Lighting Considerations

Global Illumination must consider global illumination, which means accounting for all lighting, whether direct or indirect. This includes indirect light provided by the backdrop or Environment light, sometimes referred to as "sky lighting."

When the Global Illumination rays are fired, the color and brightness of the closest element hit by each ray (other than direct light sources, which are accounted for separately) are added into the global illumination for that point. It doesn’t matter if a ray hits another diffuse shaded polygon, a luminous polygon, or the backdrop - whatever is hit will be taken into account.

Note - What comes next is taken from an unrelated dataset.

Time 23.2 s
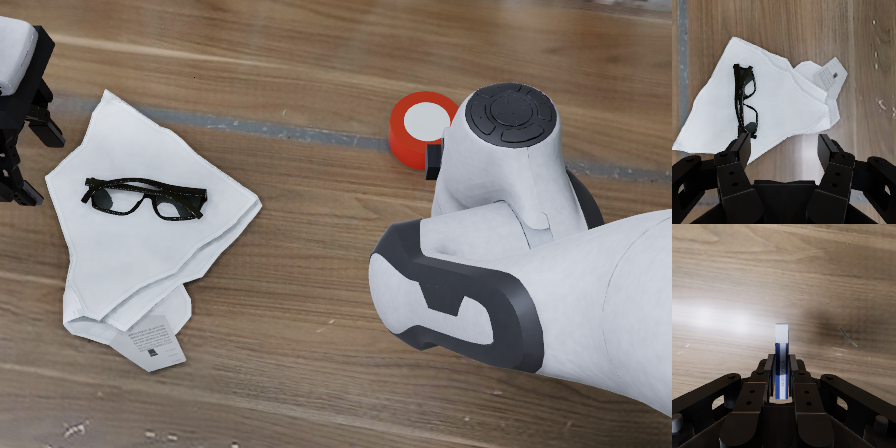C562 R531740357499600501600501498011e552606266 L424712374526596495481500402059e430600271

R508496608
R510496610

Of course, if the backdrop is blocked by objects, it won’t affect shading. For example, in a scene with an infinite ground plane object, the lower half of the backdrop gradient won’t matter since no rays will ever reach it. Similarly, when shading the floor of an enclosed room, only the areas of the backdrop seen through open doors, windows or skylights will contribute.

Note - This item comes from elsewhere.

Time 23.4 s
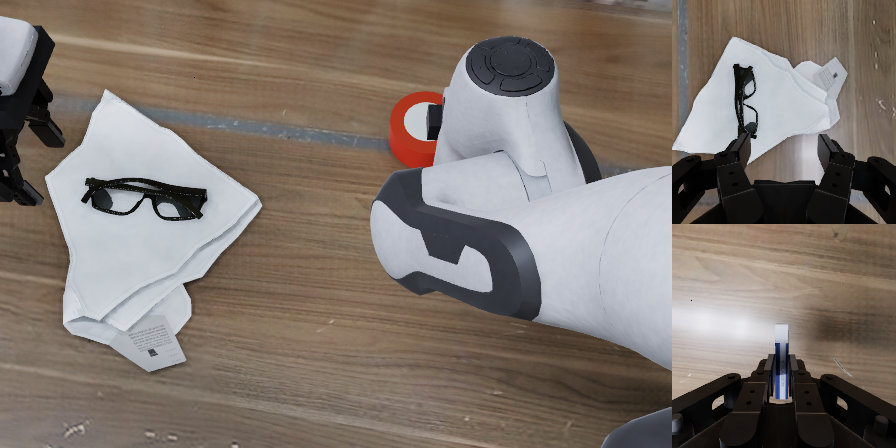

Moreover, with gradient backdrops, orientation matters. If the sky is dark blue at the zenith, but bright at the horizon, then the sides of an outdoor object may get more sky lighting than the top. This is because Global Illumination rays are fired more densely near the direction of the surface normal than around the base of the sampling hemisphere for each shaded point. Thus, light coming in perpendicularly is more important than light coming in at a glancing angle.

Troubleshooting

“Blotchiness” in areas lit by Global Illumination occurs when different evaluations come up with different results. If the lighting environment is complex and there are not enough rays to properly sample it, then two or more nearby evaluations can be different enough to cause blotchiness. This can occur, for example, when Angular Tolerance is set too high.

Consider a scene lit only by a single luminous polygon. The smaller that polygon is (as seen from the surface being shaded), the larger the number of rays necessary to ensure that at least one of them hits it. If only one of two adjacent Global Illumination evaluations contains a ray that hits that polygon, then the other evaluation will result in a dark patch on the surface. You can minimize this effect by increasing the evenness of the environment - that is, making the luminous polygon bigger or dimmer or using more rays to increase the density of the sampling pattern.

The same principle applies to indirect lighting. A brightly lit area is very much like a luminous polygon as far as Global Illumination is concerned. For example, when shading a ceiling, more rays are required if the adjacent wall has a few tight spotlights shining on it than if the wall is lit by a broad floodlight. Specular highlights or caustics can also act as tiny indirect light sources that can require a higher sampling density.